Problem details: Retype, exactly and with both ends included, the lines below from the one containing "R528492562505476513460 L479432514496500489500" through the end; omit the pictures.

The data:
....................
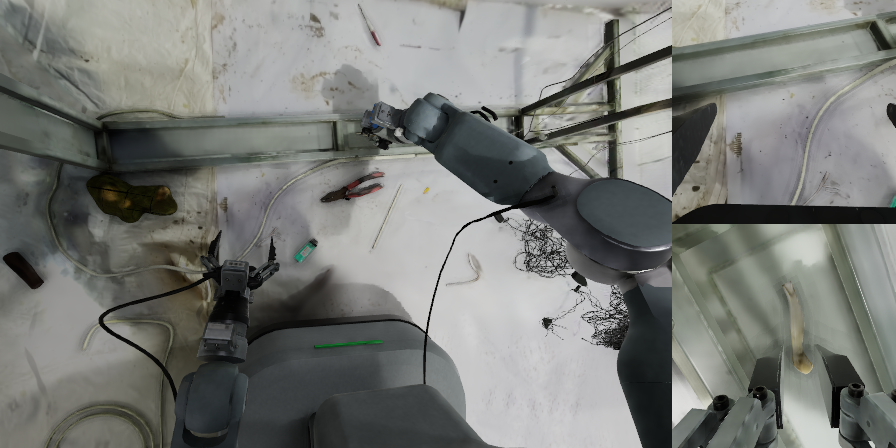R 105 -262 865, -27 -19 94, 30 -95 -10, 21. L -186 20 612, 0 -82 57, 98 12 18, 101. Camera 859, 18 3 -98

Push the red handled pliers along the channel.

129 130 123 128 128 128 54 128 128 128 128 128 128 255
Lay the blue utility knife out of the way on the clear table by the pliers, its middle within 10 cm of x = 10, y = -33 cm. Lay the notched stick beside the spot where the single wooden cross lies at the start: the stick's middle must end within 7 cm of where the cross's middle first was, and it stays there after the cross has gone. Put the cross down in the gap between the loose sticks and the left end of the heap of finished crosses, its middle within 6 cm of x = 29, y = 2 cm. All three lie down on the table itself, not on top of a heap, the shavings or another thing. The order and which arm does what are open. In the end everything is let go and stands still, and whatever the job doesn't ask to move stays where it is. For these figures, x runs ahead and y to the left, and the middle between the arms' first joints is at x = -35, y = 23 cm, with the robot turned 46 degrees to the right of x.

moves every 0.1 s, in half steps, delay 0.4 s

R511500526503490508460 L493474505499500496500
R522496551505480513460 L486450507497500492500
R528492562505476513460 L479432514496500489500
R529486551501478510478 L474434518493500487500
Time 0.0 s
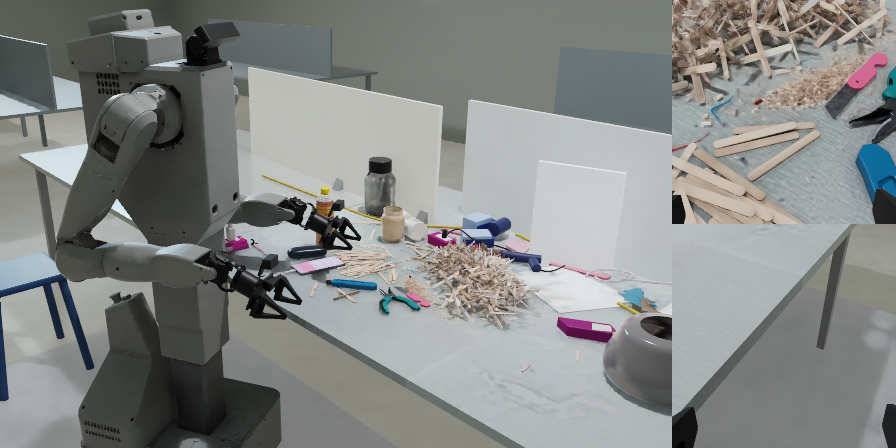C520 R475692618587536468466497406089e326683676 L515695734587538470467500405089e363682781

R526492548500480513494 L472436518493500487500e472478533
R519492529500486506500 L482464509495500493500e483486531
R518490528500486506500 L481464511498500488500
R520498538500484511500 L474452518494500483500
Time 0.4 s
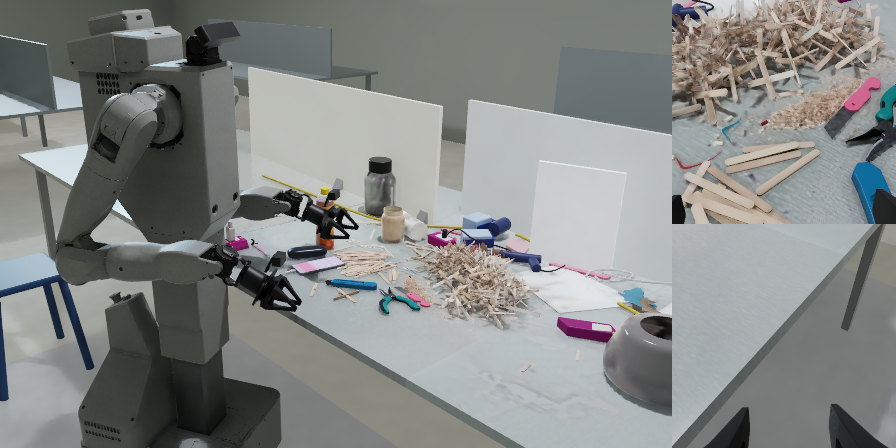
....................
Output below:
R528492562505476513460 L479432514496500489500
R529486551501478510478 L474434518493500487500
Time 0.0 s
C520 R475692618587536468466497406089e326683676 L515695734587538470467500405089e363682781

R526492548500480513494 L472436518493500487500e472478533
R519492529500486506500 L482464509495500493500e483486531
R518490528500486506500 L481464511498500488500
R520498538500484511500 L474452518494500483500
Time 0.4 s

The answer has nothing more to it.